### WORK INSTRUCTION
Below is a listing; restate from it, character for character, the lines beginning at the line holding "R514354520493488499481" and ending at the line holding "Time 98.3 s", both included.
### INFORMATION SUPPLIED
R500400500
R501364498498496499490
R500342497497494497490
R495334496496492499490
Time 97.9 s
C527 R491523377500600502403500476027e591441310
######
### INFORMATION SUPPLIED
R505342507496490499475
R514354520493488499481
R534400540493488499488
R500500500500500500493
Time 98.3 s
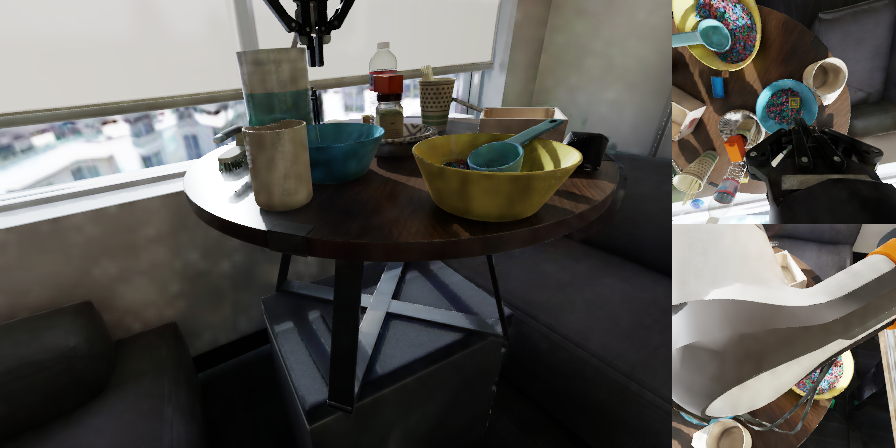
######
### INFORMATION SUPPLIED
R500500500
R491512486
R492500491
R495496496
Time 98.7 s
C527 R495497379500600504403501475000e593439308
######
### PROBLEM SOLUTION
R514354520493488499481
R534400540493488499488
R500500500500500500493
Time 98.3 s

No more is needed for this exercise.